Clinical Takeaway
In this phase 3 trial of 820 adults with chronic low back pain, the full-spectrum cannabis extract VER-01 was evaluated against placebo over 12 weeks with extended follow-up periods reaching up to one year. The trial design included both a randomized withdrawal phase, allowing researchers to assess durability of effect and potential dependence concerns. Results from this scale of study carry meaningful clinical weight for patients who have not responded adequately to conventional pharmacologic options.
#2 Full-spectrum extract from Cannabis sativa DKJ127 for chronic low back pain: a phase 3 randomized placebo-controlled trial.

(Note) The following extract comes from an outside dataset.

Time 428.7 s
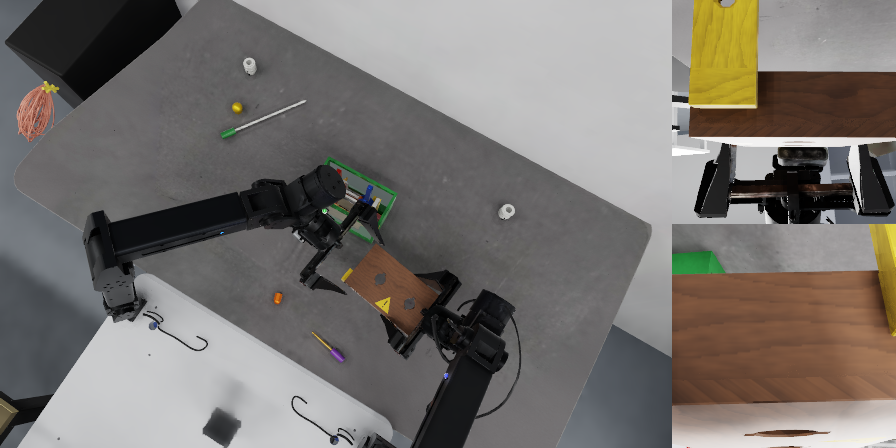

Citation: Karst Matthias et al.. Full-spectrum extract from Cannabis sativa DKJ127 for chronic low back pain: a phase 3 randomized placebo-controlled trial.. Nature medicine. 2025. PMID: 41023483.

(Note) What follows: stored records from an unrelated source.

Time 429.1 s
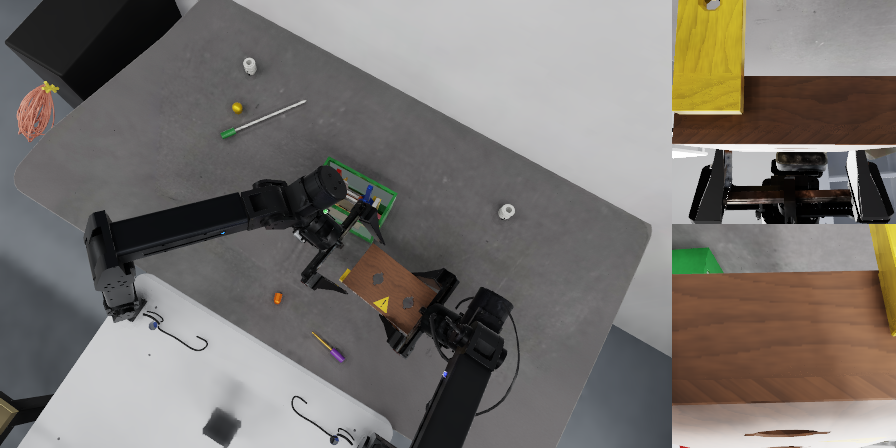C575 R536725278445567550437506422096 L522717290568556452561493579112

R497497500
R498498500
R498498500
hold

Design: 5 Journal: 4 N: 2 Recency: 2 Pop: 2 Human: 1 Risk: -2
This phase 3 trial addresses a significant clinical gap by providing high-level evidence for cannabis-derived treatment in chronic low back pain, a condition affecting over 500 million people globally where current pharmacologic options demonstrate inadequate efficacy and safety profiles. The rigorous design with 820 participants and extended follow-up enables clinicians to make evidence-based decisions about cannabis extracts as an alternative or adjunctive therapy for CLBP management. Given the opioid crisis and limitations of conventional analgesics, efficacy and safety data from this trial could reshape treatment algorithms for this prevalent condition.
Quality Gate Alerts:
- Preclinical only
Methodological Considerations:
- Open-label design — placebo effect not excluded
Abstract: Chronic low back pain (CLBP) affects over half a billion people worldwide. Current pharmacologic treatments offer limited efficacy and carry substantial risks, warranting the development of safe and effective alternatives. This multicenter, randomized, placebo-controlled phase 3 trial evaluated the efficacy and safety of VER-01 in CLBP. It enrolled 820 adults with CLBP (VER-01, n = 394; placebo, n = 426) and included a double-blind 12-week treatment phase (phase A), a 6-month open-label extension (phase B), followed by either a 6-month continuation (phase C) or randomized withdrawal (phase D). The primary endpoint of phase A was a change in mean numeric rating scale (NRS) pain intensity, with a change in total neuropathic pain symptom inventory (NPSI) score as a key secondary endpoint in participants with a neuropathic pain component (PainDETECT > 18). The primary endpoint for phase D was time to treatment failure. The study met its primary endpoint in phase A, with a mean pain reduction of -1.9 NRS points in the VER-01 group (mean difference (MD) versus placebo = -0.6, 95% confidence interval (CI) = -0.9 to -0.3; P < 0.001). Pain further decreased to -2.9 NRS points in phase B, with effects sustained through phase C. The study also met its key secondary endpoint of phase A, with a mean NPSI decrease of -14.4 (standard error, 3.3) points from baseline in the VER-01 arm (MD versus placebo = -7.3, 95% CI = -13.2 to -1.3; P = 0.017). Although phase D did not meet its primary endpoint (hazard ratio = 0.75, 95% CI = 0.44-1.27; P = 0.288), pain increased significantly more with placebo upon withdrawal (MD = 0.5, 95% CI = 0.0-1.0; P = 0.034). In phase A, the incidence of adverse events-mostly mild to moderate and transient-was higher with VER-01 than with placebo (83.3% versus 67.3%; P < 0.001). VER-01 was well-tolerated, with no signs of dependence or withdrawal. VER-01 shows potential as a new, safe and effective treatment for CLBP. ClinicalTrials.gov registration: NCT04
💊 This phase 3 trial presents promising data for full-spectrum cannabis extract in chronic low back pain, a condition where current pharmacotherapy often disappoints patients and clinicians alike, though several considerations warrant careful interpretation before clinical adoption. The study’s strengths include its double-blind design and substantial sample size, yet the abstract’s truncation limits our ability to assess key outcomes, safety profiles, and whether observed benefits persist in the open-label extension or represent primarily placebo response patterns. Notably absent from this summary are details on the specific cannabinoid ratios in VER-01, baseline pain severity, functional outcomes, and comparative efficacy against conventional treatments like NSAIDs or physical therapy, all of which substantially influence clinical utility. For practitioners considering cannabis-based approaches in CLBP, this trial suggests potential value but should prompt review of the full manuscript to evaluate effect sizes, adverse event rates, drug interactions, and patient populations most likely to benefit before integrating VER-01 into treatment algorithms.